Rationale: Tension-free repair of inguinal hernia with prosthetic materials in adults has become a routine surgical procedure. However, serious complications may arise such as mesh displacement, infection, and even enterocutaneous fistula (EF). The management of chronic mesh infection (CMI) complicated by an EF is very challenging. A simple treatment of infected mesh removal and negative pressure wound therapy (NPWT) may cure the patients with EF with CMI.
Patient concerns: A 75-year-old male patient underwent tension-free treatment for a bilateral inguinal hernia at a county hospital 10 years ago.

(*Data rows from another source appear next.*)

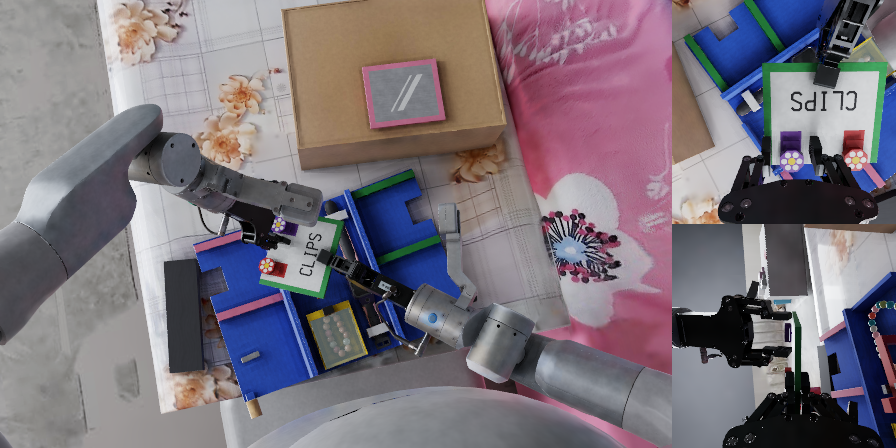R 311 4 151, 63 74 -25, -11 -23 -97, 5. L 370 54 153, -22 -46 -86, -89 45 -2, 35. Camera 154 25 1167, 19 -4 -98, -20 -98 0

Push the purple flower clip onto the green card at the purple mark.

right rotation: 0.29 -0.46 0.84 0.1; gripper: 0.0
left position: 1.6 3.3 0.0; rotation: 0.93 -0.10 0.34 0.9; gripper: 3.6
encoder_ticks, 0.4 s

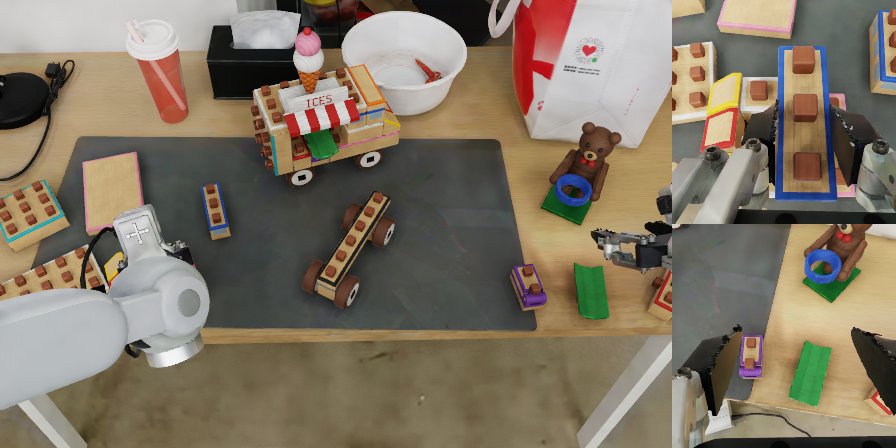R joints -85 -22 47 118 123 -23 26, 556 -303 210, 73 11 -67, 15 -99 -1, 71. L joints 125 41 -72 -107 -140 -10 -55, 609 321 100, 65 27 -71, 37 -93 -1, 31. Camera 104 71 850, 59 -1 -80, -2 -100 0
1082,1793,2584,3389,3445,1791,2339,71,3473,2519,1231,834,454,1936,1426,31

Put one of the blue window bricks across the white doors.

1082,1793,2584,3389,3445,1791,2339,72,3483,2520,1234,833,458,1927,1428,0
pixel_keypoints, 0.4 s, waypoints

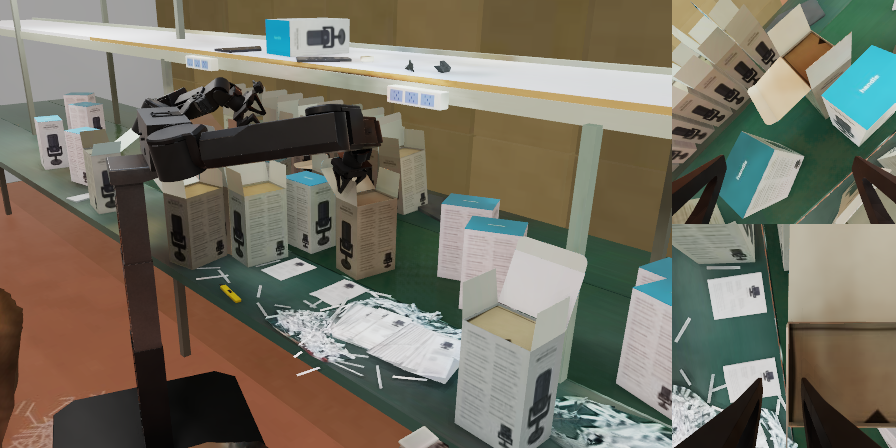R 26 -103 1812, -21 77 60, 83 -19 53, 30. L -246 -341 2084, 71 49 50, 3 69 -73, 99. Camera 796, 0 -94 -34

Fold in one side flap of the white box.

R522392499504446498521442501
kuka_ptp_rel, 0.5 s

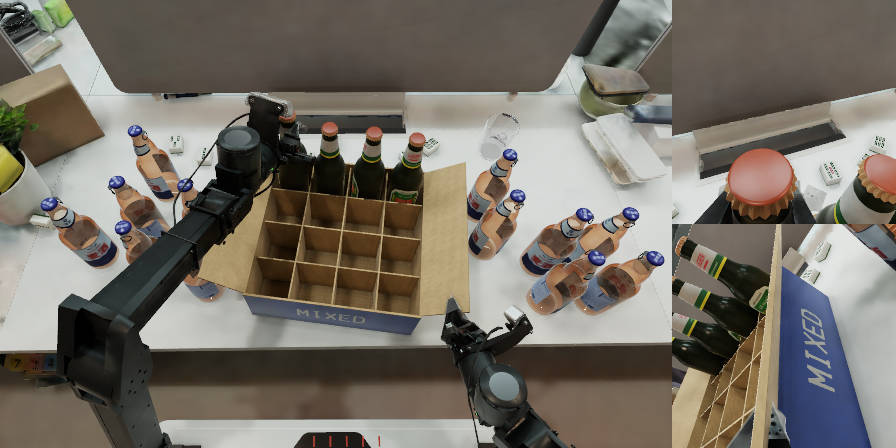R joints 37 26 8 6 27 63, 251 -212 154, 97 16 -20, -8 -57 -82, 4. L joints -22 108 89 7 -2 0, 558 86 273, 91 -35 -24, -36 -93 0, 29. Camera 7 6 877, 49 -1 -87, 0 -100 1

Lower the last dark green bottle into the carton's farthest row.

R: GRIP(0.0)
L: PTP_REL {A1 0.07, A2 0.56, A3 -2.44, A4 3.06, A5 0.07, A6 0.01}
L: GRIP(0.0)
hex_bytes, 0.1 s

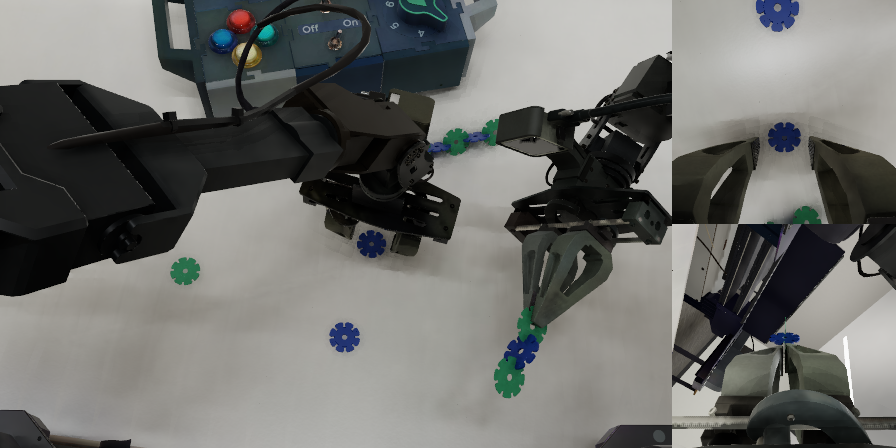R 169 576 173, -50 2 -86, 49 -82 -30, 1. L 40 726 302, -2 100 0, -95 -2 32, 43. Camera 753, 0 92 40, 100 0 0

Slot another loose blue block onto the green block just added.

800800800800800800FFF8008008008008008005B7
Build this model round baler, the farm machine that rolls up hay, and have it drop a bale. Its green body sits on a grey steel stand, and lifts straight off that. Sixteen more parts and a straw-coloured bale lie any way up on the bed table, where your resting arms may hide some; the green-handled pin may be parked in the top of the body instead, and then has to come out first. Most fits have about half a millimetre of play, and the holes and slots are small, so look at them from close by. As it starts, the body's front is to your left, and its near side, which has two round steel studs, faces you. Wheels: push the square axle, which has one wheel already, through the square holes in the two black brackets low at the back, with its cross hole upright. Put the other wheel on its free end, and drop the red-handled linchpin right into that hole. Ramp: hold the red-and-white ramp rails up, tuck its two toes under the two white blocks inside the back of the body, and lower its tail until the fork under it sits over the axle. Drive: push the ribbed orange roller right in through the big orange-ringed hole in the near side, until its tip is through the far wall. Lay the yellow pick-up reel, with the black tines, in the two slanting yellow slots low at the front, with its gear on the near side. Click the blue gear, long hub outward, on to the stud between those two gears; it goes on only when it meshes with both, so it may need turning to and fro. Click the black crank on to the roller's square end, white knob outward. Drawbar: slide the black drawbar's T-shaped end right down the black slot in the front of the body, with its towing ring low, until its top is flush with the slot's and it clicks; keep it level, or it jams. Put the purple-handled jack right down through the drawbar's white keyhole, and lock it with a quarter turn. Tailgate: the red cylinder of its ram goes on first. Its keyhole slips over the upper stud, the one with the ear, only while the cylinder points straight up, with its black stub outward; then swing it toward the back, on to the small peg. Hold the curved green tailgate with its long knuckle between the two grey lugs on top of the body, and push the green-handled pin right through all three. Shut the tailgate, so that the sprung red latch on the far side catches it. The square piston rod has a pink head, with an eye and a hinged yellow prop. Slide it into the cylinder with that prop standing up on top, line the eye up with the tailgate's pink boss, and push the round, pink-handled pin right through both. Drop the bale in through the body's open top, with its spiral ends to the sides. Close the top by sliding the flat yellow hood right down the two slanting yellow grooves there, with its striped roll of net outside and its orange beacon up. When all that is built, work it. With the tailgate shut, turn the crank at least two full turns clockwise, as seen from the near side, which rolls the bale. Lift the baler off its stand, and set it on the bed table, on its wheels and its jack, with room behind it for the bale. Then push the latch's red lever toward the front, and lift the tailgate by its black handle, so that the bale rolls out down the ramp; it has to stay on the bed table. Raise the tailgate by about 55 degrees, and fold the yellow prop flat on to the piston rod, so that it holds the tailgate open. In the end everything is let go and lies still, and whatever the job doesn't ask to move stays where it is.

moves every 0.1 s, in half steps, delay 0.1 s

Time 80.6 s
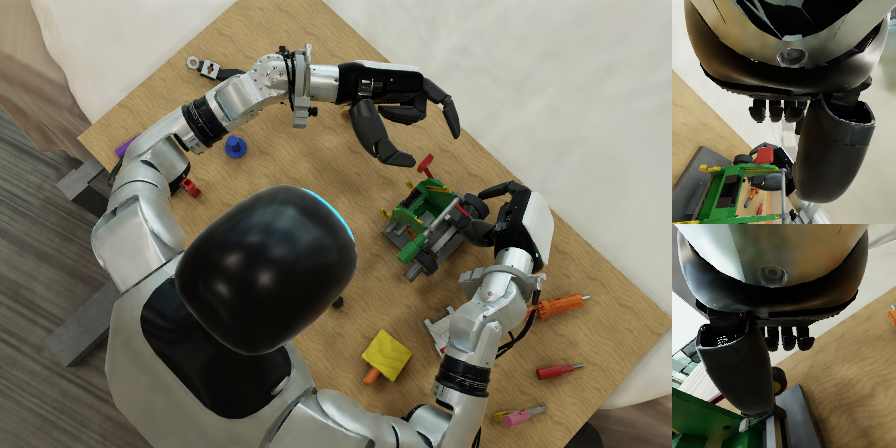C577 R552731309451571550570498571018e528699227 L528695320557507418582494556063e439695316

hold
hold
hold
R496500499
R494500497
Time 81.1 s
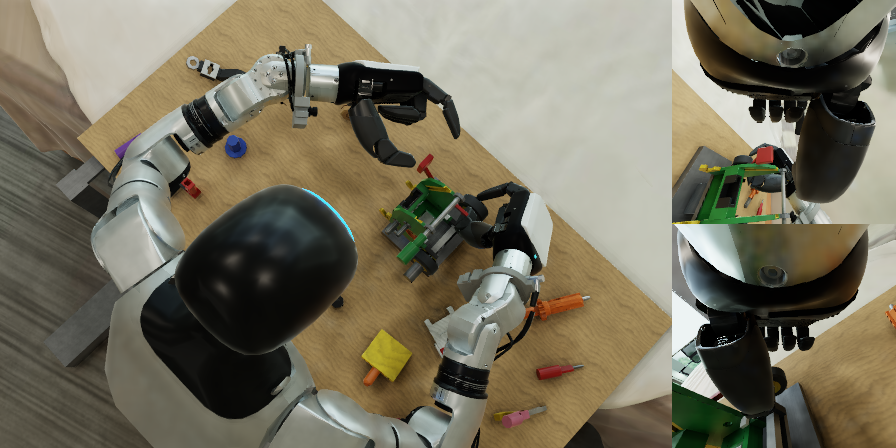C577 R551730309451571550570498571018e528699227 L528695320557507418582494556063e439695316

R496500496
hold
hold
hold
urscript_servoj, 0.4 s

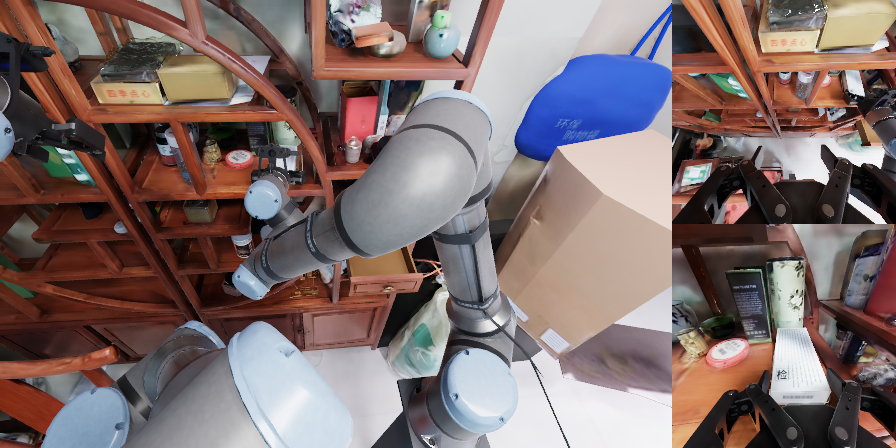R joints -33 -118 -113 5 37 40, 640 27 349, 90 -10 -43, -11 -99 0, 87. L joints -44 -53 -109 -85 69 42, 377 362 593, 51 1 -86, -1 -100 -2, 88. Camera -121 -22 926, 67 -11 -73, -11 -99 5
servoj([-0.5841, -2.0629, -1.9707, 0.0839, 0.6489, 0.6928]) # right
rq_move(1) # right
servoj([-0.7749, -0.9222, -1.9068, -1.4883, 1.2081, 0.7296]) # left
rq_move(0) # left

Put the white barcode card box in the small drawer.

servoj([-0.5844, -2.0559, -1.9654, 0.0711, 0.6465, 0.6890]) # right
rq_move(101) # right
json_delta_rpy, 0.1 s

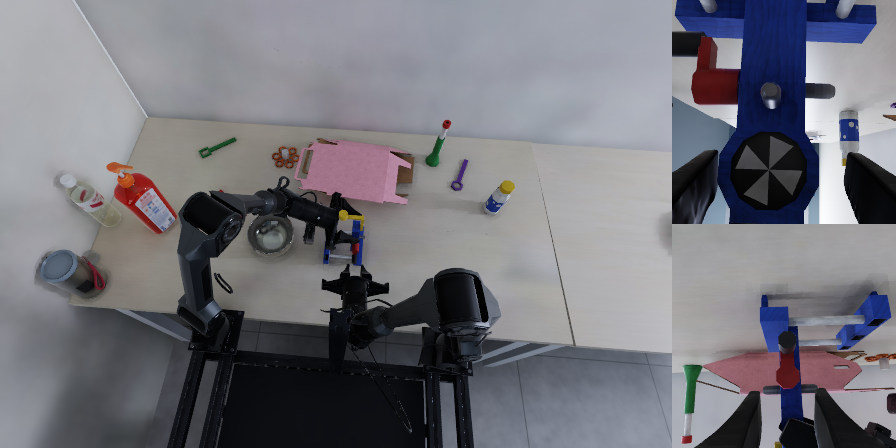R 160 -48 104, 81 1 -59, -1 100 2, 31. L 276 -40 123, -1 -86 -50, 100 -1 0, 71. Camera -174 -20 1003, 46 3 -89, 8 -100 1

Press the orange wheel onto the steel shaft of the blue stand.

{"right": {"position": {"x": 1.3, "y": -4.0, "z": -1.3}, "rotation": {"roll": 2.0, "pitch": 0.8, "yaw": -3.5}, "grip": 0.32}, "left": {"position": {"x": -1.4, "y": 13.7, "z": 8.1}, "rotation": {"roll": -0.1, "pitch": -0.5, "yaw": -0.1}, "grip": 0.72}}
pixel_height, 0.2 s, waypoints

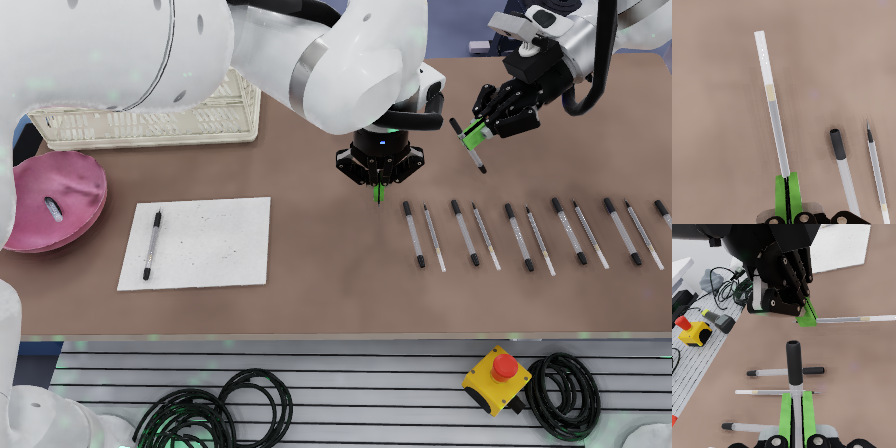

Three months before admission, the right groin gradually formed a skin sinus with outflow of fetid thin pus, and it could not heal.
Diagnoses: The patient was diagnosed preoperatively with mesh plug adhesion to the intestine, which resulted in low-flow EF combined with CMI.
Interventions: The patient received a simple treatment mode consisting of an incision made from the original incision, but the new incision did not penetrate the abdominal cavity; treatment included resection of the fistula, removal of the mesh, repair of the intestine and local tissue, and continuous irrigation of vacuum sealing drainage (VSD) devices for NPWT.
Outcomes: The infected mesh was completely removed. Five VSD devices were utilized to treat the EF and wound. The time from intervention to wound healing was 35 days, and follow-up for 6 months revealed no infection and no hernia recurrence in the right groin.
Lessons: The NPWT is effective in treating CMI concomitant with EF and does not increase the risk of hernia recurrence.